Because we believe it is our due, we are confident that even the darkest clouds have silver linings. When someone dies in old age, we rejoice that he had a long and full life. When someone is taken suddenly, we are comforted to know that he did not suffer long. When someone dies young but not so suddenly, we are glad he had the opportunity to say goodbye, to get his affairs in order. We find reasons to give thanks not only in death but in dying.When we are merely terminal but not yet terminated, we have this blessing: we can live each day as if it were our last. Sometimes the doctors seem to give us enough of a glimpse of the future — you have weeks, you have months — that we think it changes everything.

The truth is, of course, we are all terminal. A few years ago, I felt it prudent to herd my children down to the basement as trees began to bow and debris began to race across our front yard. I explained as we marched down the stairs that it was possible a tornado was headed our way. My five year old earnestly asked, “Are we going to die, Daddy?” Forgive my theological precision, but I replied: “Of course we’re going to die. But I don’t think it will be today.”

The future, or rather our knowledge of it, isn’t binary. That is, we are neither omniscient about what is to come nor utterly ignorant. Some things we know; some things we don’t. Most things we know only vaguely.We know that we are going to die, but we don’t know when. We know that others we love are going to die, but we don’t know when. Neither do we usually know how. What we do know, however, is exactly what we need to know. What we ought to know is this: knowing more details about our future should not radically change our present.

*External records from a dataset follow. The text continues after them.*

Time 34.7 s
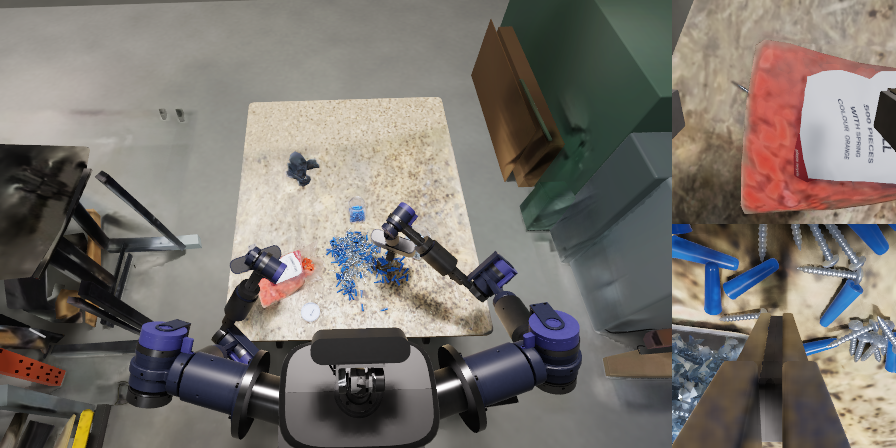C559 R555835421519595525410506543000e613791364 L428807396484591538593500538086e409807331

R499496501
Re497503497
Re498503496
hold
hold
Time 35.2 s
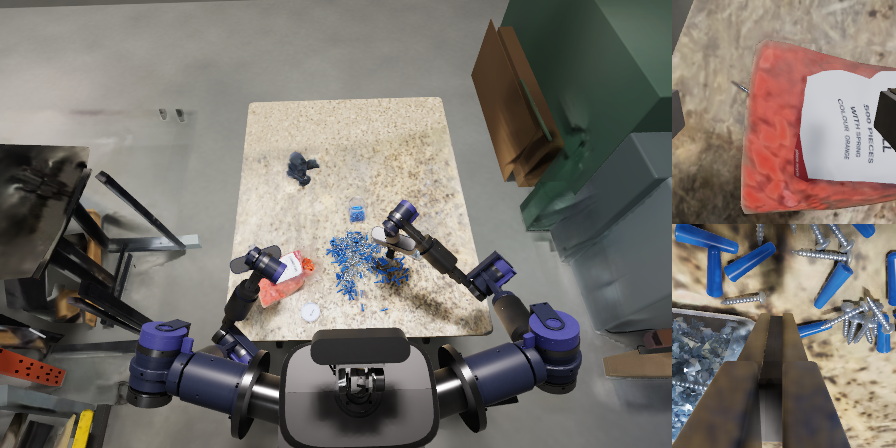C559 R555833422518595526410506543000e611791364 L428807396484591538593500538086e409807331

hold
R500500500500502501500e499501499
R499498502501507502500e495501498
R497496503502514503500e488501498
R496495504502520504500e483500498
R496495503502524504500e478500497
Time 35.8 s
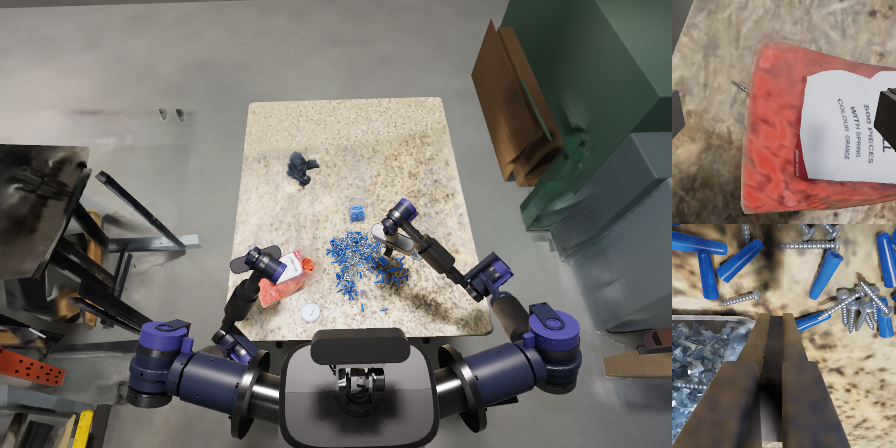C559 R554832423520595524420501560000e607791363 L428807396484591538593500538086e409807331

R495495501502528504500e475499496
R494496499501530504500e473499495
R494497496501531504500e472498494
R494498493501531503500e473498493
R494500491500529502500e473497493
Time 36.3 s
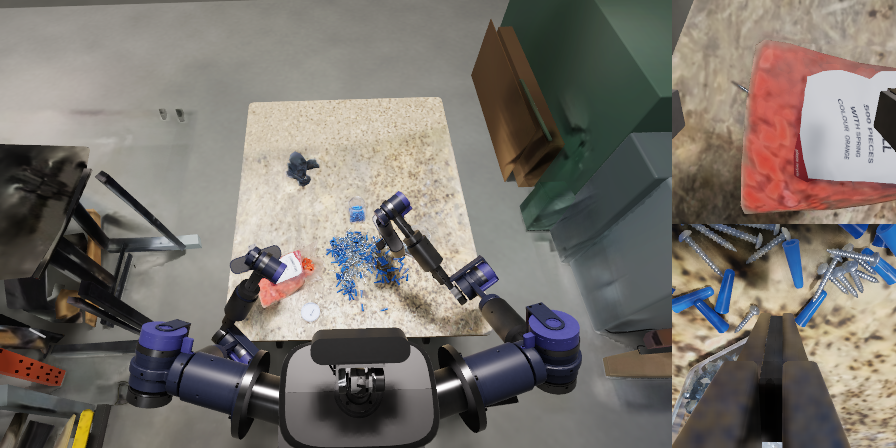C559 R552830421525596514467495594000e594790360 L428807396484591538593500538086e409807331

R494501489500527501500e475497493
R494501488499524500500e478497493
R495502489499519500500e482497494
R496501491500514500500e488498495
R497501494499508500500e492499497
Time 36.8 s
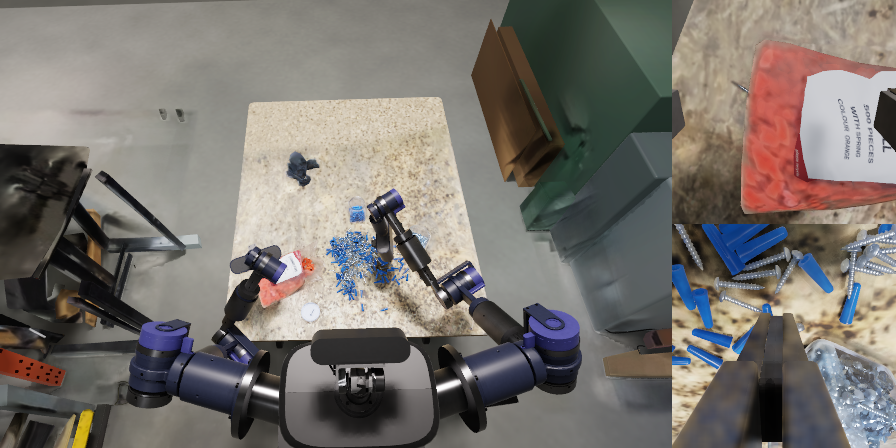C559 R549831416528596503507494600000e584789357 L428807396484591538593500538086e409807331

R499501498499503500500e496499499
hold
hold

“What would you do if you knew you had only a year, a month, a week, a day, an hour to live?” may make for an interesting parlor game, but the answer ought to be “The same thing I have been doing, hoping that I have decades left to live.” On the one hand, we ought not to be living casual lives, walking through lackadaisical days on the brash assumption that we have plenty of time in front of us. On the other hand, though, we don’t want to toss aside the wisdom of a calm, faithful, steady life on the grounds that it could all end tomorrow. If I were to die tomorrow, I only hope that I will have been faithful today.

Our calling, in short, is not grounded ultimately in our peculiar circumstances. We don’t have one set of obligations when we are healthy and looking forward to many more years and a different set when we are beset with illness and already feel the icy breath of death on our backs. Whatever the future holds, my calling now is to love and serve our Lord, our Husband. The same is true of each of us as we together constitute the bride of Christ. He calls us to love, honor, and obey Him in every and all circumstances. His pledged love to us is not that we would avoid suffering and death but that He would remain faithful. As my dear wife says, “He didn’t promise to take us from hardship, but to take us through it.” We, in turn, are called to be faithful to Him, to seek first and always, in plenty and in want, in sickness and in health, His kingdom and His righteousness.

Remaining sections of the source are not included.